In the Nigrinus, Lucian takes on a theme familiar from Juvenal, a denunciation of modern vice as exemplified by the decadence of contemporary Rome. It is presented as Lucian's report of a visit that he made to Rome seeking medical treatment and a conversation that he had there with a Platonist philosopher, Nigrinus, who lived in the capital but had withdrawn from its turmoil. The thread that provides continuity to their conversation is the contrast between Athens, from which Lucian has just come, and Rome. The people of Athens come in for praise because "philosophy and poverty are their foster-brothers, and they don't look with favor on anyone, citizen or foreigner, who tries to force luxury into their lives."

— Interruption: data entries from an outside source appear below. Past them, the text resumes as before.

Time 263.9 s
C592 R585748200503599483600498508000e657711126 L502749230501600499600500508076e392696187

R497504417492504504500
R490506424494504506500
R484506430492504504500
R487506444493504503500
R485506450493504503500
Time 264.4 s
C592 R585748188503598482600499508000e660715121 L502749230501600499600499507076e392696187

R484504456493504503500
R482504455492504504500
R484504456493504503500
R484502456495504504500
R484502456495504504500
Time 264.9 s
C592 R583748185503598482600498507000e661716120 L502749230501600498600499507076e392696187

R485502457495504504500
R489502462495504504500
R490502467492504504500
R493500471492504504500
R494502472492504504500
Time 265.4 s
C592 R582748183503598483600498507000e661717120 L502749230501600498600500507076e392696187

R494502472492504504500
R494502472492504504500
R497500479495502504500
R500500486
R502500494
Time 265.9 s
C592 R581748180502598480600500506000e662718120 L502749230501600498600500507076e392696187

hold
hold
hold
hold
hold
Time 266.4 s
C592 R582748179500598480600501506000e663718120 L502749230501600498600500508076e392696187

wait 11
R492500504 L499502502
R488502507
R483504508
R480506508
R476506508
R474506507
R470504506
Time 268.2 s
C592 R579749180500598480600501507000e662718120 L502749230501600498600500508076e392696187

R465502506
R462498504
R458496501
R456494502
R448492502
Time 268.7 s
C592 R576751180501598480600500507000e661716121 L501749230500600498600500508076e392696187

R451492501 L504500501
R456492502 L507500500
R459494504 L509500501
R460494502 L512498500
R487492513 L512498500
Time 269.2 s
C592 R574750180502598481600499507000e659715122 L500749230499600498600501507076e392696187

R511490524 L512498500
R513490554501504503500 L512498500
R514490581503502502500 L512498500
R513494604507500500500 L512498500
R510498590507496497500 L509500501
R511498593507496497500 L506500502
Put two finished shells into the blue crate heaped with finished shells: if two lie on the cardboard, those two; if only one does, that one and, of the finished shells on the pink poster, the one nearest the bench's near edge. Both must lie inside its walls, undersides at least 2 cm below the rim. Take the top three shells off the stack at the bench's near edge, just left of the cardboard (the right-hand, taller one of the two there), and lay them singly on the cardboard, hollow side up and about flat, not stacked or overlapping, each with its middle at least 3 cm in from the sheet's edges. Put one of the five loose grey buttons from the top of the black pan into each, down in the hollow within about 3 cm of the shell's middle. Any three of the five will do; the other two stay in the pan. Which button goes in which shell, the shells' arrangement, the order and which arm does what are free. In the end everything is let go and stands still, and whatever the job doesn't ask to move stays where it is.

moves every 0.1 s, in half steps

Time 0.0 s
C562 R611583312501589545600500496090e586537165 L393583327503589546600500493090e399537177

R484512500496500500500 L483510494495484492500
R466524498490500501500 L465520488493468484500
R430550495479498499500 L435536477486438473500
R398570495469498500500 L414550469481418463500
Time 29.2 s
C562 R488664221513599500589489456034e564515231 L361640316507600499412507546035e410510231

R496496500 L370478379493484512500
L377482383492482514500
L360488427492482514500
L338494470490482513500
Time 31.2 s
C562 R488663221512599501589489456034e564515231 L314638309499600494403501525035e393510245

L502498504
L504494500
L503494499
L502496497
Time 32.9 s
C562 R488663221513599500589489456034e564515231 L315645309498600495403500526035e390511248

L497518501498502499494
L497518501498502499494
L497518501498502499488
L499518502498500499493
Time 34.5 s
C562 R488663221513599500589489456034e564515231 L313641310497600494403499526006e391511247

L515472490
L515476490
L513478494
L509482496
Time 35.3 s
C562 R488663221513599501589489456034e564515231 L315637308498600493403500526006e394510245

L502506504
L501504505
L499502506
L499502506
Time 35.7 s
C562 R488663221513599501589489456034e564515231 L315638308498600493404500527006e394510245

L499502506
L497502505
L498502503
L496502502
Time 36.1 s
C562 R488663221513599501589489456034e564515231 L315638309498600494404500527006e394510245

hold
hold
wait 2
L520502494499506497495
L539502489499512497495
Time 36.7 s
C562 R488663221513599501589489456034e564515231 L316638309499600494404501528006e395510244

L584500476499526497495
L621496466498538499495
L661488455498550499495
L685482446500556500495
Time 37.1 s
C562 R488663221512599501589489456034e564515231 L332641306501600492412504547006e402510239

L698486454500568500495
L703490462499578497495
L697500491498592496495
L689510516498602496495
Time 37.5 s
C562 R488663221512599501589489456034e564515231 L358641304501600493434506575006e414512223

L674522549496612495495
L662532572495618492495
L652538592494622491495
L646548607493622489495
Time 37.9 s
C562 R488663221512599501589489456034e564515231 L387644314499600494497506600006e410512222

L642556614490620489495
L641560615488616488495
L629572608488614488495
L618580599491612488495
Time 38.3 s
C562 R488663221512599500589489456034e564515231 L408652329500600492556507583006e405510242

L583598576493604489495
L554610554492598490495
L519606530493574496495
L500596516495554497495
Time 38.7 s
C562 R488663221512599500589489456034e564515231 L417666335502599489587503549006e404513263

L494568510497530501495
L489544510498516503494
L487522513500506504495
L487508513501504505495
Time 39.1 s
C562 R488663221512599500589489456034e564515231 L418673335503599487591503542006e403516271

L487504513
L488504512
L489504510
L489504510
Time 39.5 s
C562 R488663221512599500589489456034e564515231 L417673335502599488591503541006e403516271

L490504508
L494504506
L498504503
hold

And from Philip Goff, ‎Arthur Farnsley & ‎Peter Thuesen, The Bible in American Life (Oxford University Press, 2017):

The New Testament receives far less space in the Woman's Bible than the Old, but Elizabeth, Anna, and Jesus's mother come in for praise; Mary becomes the subject of Cady Stanton's expansive remarks on motherhood. Jesus is regarded as innocent of patriarchy, while Paul takes the blame for women's subordination in Christianity.


Conclusion

I have no doubt that the definitions offered by the dictionaries cited in the poster's question reflect a modern real-world tendency to use "come in for" negatively, in conjunction with words such as criticism, blame, censure, or punishment. But it would be inaccurate to claim that historically the phrase carried a primarily negative connotation or to suggest that today it is never used in positive contexts.

The eighteenth- and nineteenth-century examples noted above show that instances of "come in for" used in a positive or neutral sense have appeared in English writing for hundreds of years, and examples of "come in for praise" in recent books from reputable publishers indicate that such positive usage still occurs today.